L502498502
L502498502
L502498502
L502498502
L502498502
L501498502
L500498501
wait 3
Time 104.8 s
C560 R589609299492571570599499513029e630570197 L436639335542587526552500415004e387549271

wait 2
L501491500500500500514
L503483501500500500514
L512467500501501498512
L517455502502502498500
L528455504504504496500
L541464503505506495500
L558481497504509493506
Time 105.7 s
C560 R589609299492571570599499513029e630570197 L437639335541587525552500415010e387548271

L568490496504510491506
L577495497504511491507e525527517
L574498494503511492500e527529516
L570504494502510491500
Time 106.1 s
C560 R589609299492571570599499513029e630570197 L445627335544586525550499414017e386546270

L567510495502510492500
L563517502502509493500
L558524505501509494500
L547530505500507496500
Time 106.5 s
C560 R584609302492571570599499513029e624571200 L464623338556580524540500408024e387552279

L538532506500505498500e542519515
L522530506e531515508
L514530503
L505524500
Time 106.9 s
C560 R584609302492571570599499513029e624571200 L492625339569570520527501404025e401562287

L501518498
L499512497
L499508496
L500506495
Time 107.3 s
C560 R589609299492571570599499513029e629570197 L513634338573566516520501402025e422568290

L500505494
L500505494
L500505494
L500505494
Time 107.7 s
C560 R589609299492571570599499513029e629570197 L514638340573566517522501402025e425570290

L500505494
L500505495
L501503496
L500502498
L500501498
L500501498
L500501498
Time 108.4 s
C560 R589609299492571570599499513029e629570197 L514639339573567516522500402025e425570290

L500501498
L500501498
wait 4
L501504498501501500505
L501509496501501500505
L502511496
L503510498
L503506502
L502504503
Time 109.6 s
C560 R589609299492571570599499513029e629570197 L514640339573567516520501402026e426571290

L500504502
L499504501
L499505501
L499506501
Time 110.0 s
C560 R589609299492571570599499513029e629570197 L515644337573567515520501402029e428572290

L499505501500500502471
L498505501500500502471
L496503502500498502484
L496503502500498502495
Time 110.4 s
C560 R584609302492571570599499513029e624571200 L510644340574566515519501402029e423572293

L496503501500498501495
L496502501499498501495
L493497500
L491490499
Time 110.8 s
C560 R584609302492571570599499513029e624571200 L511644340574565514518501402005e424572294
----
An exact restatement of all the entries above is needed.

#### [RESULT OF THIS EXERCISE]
L502498502
L502498502
L502498502
L502498502
L502498502
L501498502
L500498501
wait 3
Time 104.8 s
C560 R589609299492571570599499513029e630570197 L436639335542587526552500415004e387549271

wait 2
L501491500500500500514
L503483501500500500514
L512467500501501498512
L517455502502502498500
L528455504504504496500
L541464503505506495500
L558481497504509493506
Time 105.7 s
C560 R589609299492571570599499513029e630570197 L437639335541587525552500415010e387548271

L568490496504510491506
L577495497504511491507e525527517
L574498494503511492500e527529516
L570504494502510491500
Time 106.1 s
C560 R589609299492571570599499513029e630570197 L445627335544586525550499414017e386546270

L567510495502510492500
L563517502502509493500
L558524505501509494500
L547530505500507496500
Time 106.5 s
C560 R584609302492571570599499513029e624571200 L464623338556580524540500408024e387552279

L538532506500505498500e542519515
L522530506e531515508
L514530503
L505524500
Time 106.9 s
C560 R584609302492571570599499513029e624571200 L492625339569570520527501404025e401562287

L501518498
L499512497
L499508496
L500506495
Time 107.3 s
C560 R589609299492571570599499513029e629570197 L513634338573566516520501402025e422568290

L500505494
L500505494
L500505494
L500505494
Time 107.7 s
C560 R589609299492571570599499513029e629570197 L514638340573566517522501402025e425570290

L500505494
L500505495
L501503496
L500502498
L500501498
L500501498
L500501498
Time 108.4 s
C560 R589609299492571570599499513029e629570197 L514639339573567516522500402025e425570290

L500501498
L500501498
wait 4
L501504498501501500505
L501509496501501500505
L502511496
L503510498
L503506502
L502504503
Time 109.6 s
C560 R589609299492571570599499513029e629570197 L514640339573567516520501402026e426571290

L500504502
L499504501
L499505501
L499506501
Time 110.0 s
C560 R589609299492571570599499513029e629570197 L515644337573567515520501402029e428572290

L499505501500500502471
L498505501500500502471
L496503502500498502484
L496503502500498502495
Time 110.4 s
C560 R584609302492571570599499513029e624571200 L510644340574566515519501402029e423572293

L496503501500498501495
L496502501499498501495
L493497500
L491490499
Time 110.8 s
C560 R584609302492571570599499513029e624571200 L511644340574565514518501402005e424572294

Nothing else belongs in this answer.